When you create an application that needs access to secured services like the Office 365 Management APIs, you need to provide a way to let the service know if your application has rights to access it. The Office 365 Management APIs use Azure AD to provide authentication services that you can use to grant rights for your application to access them.
-->
I would like to generate and store a HMacSHA256 key for testing purposes in the Java keystore.
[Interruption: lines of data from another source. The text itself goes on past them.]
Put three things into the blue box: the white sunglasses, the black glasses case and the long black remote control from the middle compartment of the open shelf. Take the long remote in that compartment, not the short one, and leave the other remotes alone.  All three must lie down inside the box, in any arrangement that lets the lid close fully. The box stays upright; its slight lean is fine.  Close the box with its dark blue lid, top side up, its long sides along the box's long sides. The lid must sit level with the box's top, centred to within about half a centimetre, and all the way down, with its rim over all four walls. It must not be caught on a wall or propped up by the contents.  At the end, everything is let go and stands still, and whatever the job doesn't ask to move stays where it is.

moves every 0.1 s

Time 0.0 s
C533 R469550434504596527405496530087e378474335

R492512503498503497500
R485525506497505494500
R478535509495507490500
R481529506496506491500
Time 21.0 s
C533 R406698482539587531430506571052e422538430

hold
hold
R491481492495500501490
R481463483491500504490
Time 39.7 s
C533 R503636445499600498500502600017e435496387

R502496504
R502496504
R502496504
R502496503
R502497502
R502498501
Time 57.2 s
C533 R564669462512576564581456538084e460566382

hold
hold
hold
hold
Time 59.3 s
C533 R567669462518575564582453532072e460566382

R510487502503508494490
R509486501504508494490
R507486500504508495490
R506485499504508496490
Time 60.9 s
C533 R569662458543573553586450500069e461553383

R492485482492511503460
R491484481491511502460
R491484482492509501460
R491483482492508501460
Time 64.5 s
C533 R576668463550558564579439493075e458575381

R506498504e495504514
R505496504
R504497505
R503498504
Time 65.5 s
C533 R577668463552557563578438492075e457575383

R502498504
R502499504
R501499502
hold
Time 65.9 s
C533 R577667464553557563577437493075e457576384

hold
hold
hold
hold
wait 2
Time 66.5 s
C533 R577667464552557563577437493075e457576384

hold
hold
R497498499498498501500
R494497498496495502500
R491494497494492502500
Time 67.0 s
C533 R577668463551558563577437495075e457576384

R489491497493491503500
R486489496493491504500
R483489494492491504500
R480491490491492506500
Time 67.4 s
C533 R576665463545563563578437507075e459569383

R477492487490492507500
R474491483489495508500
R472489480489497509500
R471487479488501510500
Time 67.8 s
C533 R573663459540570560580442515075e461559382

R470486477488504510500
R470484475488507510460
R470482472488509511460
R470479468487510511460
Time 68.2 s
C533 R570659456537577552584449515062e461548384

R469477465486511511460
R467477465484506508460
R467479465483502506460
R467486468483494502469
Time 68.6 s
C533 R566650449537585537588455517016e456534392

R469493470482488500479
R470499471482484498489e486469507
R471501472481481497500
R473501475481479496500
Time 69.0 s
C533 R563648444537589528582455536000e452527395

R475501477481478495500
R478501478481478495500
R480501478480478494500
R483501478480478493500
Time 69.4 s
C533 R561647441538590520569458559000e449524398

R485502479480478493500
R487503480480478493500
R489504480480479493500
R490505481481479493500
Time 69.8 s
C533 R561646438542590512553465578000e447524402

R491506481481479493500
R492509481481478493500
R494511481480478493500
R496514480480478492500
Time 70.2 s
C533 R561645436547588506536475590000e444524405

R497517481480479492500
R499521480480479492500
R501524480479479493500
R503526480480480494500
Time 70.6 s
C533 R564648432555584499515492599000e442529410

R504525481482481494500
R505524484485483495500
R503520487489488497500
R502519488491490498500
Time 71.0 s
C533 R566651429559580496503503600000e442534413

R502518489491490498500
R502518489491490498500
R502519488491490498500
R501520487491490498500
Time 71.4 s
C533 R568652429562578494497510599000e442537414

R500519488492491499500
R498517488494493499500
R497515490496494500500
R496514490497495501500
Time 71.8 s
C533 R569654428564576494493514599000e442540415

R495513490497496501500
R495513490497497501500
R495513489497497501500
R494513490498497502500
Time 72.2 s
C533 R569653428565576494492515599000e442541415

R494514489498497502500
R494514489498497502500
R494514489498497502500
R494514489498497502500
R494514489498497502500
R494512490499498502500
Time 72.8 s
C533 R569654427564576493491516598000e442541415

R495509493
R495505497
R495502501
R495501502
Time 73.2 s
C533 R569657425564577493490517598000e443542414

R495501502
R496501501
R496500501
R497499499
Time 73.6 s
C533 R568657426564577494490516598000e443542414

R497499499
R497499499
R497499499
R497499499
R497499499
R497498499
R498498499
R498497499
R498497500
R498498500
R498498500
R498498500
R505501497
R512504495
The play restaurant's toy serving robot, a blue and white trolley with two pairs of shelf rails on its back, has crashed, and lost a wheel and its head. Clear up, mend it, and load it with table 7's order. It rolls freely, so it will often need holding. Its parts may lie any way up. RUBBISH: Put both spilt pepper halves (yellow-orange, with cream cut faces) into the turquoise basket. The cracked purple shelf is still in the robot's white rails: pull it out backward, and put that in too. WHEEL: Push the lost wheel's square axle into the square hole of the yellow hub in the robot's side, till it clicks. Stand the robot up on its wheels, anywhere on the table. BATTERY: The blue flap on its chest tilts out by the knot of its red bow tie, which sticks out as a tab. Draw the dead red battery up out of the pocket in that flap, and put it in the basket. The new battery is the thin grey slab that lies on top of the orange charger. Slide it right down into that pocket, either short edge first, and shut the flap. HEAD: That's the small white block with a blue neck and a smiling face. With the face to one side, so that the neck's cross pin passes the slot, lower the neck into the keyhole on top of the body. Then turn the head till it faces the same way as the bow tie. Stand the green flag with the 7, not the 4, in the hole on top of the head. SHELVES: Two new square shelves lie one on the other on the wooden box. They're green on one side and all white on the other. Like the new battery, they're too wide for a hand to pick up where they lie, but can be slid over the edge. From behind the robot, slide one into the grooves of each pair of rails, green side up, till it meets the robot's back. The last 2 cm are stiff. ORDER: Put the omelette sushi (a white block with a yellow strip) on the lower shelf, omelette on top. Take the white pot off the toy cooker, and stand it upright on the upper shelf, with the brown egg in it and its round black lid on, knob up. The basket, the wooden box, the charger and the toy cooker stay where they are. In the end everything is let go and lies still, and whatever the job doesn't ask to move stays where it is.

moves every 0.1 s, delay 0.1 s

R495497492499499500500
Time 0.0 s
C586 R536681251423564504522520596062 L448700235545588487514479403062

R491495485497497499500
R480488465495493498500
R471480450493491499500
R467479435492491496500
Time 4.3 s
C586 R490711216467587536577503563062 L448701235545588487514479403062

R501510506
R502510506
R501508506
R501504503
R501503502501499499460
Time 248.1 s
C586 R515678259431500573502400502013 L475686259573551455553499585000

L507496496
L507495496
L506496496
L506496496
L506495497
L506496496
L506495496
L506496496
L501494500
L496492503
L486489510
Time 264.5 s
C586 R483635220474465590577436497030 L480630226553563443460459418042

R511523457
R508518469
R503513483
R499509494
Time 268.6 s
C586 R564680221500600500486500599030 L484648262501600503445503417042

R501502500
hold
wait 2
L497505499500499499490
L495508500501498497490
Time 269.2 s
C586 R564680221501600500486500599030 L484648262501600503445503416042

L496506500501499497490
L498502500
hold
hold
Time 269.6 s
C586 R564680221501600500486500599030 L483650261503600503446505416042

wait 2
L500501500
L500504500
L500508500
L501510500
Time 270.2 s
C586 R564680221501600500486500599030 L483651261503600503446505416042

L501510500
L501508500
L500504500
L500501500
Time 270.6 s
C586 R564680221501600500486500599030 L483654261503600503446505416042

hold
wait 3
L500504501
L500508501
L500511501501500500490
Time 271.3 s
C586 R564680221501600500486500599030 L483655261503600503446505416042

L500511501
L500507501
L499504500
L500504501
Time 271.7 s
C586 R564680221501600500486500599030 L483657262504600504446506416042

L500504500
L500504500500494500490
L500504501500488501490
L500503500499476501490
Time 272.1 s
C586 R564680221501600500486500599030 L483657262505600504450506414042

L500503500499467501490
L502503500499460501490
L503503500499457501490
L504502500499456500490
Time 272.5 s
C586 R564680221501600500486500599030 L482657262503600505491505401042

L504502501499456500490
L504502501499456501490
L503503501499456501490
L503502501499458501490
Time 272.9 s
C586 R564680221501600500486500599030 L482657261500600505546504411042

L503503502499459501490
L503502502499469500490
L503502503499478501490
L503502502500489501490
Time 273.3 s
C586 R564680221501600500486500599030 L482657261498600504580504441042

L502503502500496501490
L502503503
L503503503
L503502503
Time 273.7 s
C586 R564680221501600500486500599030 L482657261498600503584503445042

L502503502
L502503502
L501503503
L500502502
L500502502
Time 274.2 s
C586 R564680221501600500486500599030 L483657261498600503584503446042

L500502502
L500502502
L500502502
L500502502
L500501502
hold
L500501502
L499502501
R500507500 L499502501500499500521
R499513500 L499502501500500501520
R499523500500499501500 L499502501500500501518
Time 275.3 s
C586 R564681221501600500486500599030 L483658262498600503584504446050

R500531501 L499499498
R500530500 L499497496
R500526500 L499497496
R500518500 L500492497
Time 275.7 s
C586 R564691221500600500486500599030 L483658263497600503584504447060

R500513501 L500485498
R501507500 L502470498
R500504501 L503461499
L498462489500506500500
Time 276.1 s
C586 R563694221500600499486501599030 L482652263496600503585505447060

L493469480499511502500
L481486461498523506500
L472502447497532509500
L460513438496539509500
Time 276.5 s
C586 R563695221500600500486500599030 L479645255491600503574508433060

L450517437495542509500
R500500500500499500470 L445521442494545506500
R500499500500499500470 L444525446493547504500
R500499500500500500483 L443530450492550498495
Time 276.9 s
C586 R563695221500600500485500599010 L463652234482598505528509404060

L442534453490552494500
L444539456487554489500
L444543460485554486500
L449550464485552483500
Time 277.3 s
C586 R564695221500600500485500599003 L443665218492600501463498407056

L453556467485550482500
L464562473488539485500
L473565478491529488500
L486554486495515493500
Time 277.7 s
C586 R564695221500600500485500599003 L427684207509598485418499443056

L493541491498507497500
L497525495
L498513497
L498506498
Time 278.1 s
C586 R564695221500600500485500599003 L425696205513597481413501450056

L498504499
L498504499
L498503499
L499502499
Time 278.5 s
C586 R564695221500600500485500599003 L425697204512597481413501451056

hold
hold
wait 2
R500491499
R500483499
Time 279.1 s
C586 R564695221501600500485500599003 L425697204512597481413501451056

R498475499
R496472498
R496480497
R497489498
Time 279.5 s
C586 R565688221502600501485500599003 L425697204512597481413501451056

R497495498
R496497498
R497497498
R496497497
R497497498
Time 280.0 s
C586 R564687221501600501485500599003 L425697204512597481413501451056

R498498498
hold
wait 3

I would normally do this via the keytool: keytool -genseckey -keystore keystore.jceks -storetype jceks -storepass secret -keyalg HMacSHA256 -keysize 2048 -alias HS256 -keypass secret.
There are four key steps:
The following diagram shows the sequence of consent and access token requests.
Important
Before you can access data through the Office 365 Management Activity API, you must enable unified audit logging for your Office 365 organization. You do this by turning on the Office 365 audit log. For instructions, see Turn Office 365 audit log search on or off.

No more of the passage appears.